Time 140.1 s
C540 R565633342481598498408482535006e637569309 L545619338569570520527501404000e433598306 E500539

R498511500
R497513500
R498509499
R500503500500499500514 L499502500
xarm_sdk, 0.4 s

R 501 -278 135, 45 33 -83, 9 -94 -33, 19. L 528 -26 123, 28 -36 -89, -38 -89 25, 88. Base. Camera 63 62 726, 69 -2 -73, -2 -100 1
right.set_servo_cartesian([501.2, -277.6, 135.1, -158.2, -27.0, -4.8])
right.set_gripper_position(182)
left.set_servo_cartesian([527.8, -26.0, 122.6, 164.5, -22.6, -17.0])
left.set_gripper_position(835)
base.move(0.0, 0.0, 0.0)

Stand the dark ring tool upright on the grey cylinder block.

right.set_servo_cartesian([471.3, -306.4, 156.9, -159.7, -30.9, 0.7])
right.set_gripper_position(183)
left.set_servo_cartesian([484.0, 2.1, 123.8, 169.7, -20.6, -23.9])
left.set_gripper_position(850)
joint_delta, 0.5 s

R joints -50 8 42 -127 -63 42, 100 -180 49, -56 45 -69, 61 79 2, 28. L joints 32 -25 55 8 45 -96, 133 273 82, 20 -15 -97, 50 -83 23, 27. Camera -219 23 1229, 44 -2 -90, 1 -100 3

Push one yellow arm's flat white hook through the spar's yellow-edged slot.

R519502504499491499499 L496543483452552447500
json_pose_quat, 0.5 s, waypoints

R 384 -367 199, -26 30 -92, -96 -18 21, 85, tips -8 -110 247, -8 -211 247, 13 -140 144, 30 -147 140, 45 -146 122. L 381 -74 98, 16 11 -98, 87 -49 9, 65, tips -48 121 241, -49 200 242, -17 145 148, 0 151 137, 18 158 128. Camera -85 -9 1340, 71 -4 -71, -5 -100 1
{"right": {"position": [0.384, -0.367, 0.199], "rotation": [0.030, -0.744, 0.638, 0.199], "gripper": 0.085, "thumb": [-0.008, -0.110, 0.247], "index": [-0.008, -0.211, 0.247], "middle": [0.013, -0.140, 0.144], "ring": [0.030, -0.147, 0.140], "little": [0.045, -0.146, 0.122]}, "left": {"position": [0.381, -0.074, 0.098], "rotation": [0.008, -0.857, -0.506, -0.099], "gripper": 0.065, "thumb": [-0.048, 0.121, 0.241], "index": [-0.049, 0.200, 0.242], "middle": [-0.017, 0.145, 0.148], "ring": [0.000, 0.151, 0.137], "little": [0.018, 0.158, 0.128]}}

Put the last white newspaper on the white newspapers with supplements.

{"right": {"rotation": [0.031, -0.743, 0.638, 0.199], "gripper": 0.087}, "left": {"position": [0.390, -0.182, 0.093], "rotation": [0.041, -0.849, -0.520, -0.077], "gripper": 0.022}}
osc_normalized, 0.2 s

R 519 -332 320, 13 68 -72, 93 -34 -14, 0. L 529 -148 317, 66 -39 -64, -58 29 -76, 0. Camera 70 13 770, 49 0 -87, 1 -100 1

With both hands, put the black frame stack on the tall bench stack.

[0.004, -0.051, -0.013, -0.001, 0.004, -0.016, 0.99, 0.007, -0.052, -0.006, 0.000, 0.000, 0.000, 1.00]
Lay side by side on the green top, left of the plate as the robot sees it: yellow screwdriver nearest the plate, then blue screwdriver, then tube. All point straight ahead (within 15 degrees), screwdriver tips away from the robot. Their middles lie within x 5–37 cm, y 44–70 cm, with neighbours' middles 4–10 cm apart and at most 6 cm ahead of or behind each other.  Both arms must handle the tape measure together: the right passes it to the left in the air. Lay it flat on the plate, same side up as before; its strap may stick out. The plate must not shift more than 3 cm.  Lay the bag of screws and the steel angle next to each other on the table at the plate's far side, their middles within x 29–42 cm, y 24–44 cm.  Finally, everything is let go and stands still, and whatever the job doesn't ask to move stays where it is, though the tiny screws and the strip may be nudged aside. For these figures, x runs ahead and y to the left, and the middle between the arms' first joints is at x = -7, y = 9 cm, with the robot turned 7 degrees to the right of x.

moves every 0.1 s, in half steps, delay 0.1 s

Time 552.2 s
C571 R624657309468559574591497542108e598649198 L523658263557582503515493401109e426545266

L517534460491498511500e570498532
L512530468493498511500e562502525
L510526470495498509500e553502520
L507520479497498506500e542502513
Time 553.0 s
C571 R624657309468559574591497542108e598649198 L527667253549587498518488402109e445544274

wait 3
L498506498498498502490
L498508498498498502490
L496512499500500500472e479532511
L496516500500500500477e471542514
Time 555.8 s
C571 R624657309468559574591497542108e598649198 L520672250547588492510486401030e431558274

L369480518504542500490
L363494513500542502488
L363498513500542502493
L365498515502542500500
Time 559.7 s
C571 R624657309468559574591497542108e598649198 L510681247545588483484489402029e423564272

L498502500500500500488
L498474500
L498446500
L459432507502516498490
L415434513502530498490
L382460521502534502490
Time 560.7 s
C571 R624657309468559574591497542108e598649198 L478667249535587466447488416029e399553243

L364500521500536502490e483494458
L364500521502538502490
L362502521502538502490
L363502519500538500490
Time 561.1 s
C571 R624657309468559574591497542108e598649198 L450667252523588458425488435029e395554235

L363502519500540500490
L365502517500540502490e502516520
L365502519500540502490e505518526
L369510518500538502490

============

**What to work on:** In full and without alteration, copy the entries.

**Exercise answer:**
Time 140.1 s
C540 R565633342481598498408482535006e637569309 L545619338569570520527501404000e433598306 E500539

R498511500
R497513500
R498509499
R500503500500499500514 L499502500
xarm_sdk, 0.4 s

R 501 -278 135, 45 33 -83, 9 -94 -33, 19. L 528 -26 123, 28 -36 -89, -38 -89 25, 88. Base. Camera 63 62 726, 69 -2 -73, -2 -100 1
right.set_servo_cartesian([501.2, -277.6, 135.1, -158.2, -27.0, -4.8])
right.set_gripper_position(182)
left.set_servo_cartesian([527.8, -26.0, 122.6, 164.5, -22.6, -17.0])
left.set_gripper_position(835)
base.move(0.0, 0.0, 0.0)

Stand the dark ring tool upright on the grey cylinder block.

right.set_servo_cartesian([471.3, -306.4, 156.9, -159.7, -30.9, 0.7])
right.set_gripper_position(183)
left.set_servo_cartesian([484.0, 2.1, 123.8, 169.7, -20.6, -23.9])
left.set_gripper_position(850)
joint_delta, 0.5 s

R joints -50 8 42 -127 -63 42, 100 -180 49, -56 45 -69, 61 79 2, 28. L joints 32 -25 55 8 45 -96, 133 273 82, 20 -15 -97, 50 -83 23, 27. Camera -219 23 1229, 44 -2 -90, 1 -100 3

Push one yellow arm's flat white hook through the spar's yellow-edged slot.

R519502504499491499499 L496543483452552447500
json_pose_quat, 0.5 s, waypoints

R 384 -367 199, -26 30 -92, -96 -18 21, 85, tips -8 -110 247, -8 -211 247, 13 -140 144, 30 -147 140, 45 -146 122. L 381 -74 98, 16 11 -98, 87 -49 9, 65, tips -48 121 241, -49 200 242, -17 145 148, 0 151 137, 18 158 128. Camera -85 -9 1340, 71 -4 -71, -5 -100 1
{"right": {"position": [0.384, -0.367, 0.199], "rotation": [0.030, -0.744, 0.638, 0.199], "gripper": 0.085, "thumb": [-0.008, -0.110, 0.247], "index": [-0.008, -0.211, 0.247], "middle": [0.013, -0.140, 0.144], "ring": [0.030, -0.147, 0.140], "little": [0.045, -0.146, 0.122]}, "left": {"position": [0.381, -0.074, 0.098], "rotation": [0.008, -0.857, -0.506, -0.099], "gripper": 0.065, "thumb": [-0.048, 0.121, 0.241], "index": [-0.049, 0.200, 0.242], "middle": [-0.017, 0.145, 0.148], "ring": [0.000, 0.151, 0.137], "little": [0.018, 0.158, 0.128]}}

Put the last white newspaper on the white newspapers with supplements.

{"right": {"rotation": [0.031, -0.743, 0.638, 0.199], "gripper": 0.087}, "left": {"position": [0.390, -0.182, 0.093], "rotation": [0.041, -0.849, -0.520, -0.077], "gripper": 0.022}}
osc_normalized, 0.2 s

R 519 -332 320, 13 68 -72, 93 -34 -14, 0. L 529 -148 317, 66 -39 -64, -58 29 -76, 0. Camera 70 13 770, 49 0 -87, 1 -100 1

With both hands, put the black frame stack on the tall bench stack.

[0.004, -0.051, -0.013, -0.001, 0.004, -0.016, 0.99, 0.007, -0.052, -0.006, 0.000, 0.000, 0.000, 1.00]
Lay side by side on the green top, left of the plate as the robot sees it: yellow screwdriver nearest the plate, then blue screwdriver, then tube. All point straight ahead (within 15 degrees), screwdriver tips away from the robot. Their middles lie within x 5–37 cm, y 44–70 cm, with neighbours' middles 4–10 cm apart and at most 6 cm ahead of or behind each other.  Both arms must handle the tape measure together: the right passes it to the left in the air. Lay it flat on the plate, same side up as before; its strap may stick out. The plate must not shift more than 3 cm.  Lay the bag of screws and the steel angle next to each other on the table at the plate's far side, their middles within x 29–42 cm, y 24–44 cm.  Finally, everything is let go and stands still, and whatever the job doesn't ask to move stays where it is, though the tiny screws and the strip may be nudged aside. For these figures, x runs ahead and y to the left, and the middle between the arms' first joints is at x = -7, y = 9 cm, with the robot turned 7 degrees to the right of x.

moves every 0.1 s, in half steps, delay 0.1 s

Time 552.2 s
C571 R624657309468559574591497542108e598649198 L523658263557582503515493401109e426545266

L517534460491498511500e570498532
L512530468493498511500e562502525
L510526470495498509500e553502520
L507520479497498506500e542502513
Time 553.0 s
C571 R624657309468559574591497542108e598649198 L527667253549587498518488402109e445544274

wait 3
L498506498498498502490
L498508498498498502490
L496512499500500500472e479532511
L496516500500500500477e471542514
Time 555.8 s
C571 R624657309468559574591497542108e598649198 L520672250547588492510486401030e431558274

L369480518504542500490
L363494513500542502488
L363498513500542502493
L365498515502542500500
Time 559.7 s
C571 R624657309468559574591497542108e598649198 L510681247545588483484489402029e423564272

L498502500500500500488
L498474500
L498446500
L459432507502516498490
L415434513502530498490
L382460521502534502490
Time 560.7 s
C571 R624657309468559574591497542108e598649198 L478667249535587466447488416029e399553243

L364500521500536502490e483494458
L364500521502538502490
L362502521502538502490
L363502519500538500490
Time 561.1 s
C571 R624657309468559574591497542108e598649198 L450667252523588458425488435029e395554235

L363502519500540500490
L365502517500540502490e502516520
L365502519500540502490e505518526
L369510518500538502490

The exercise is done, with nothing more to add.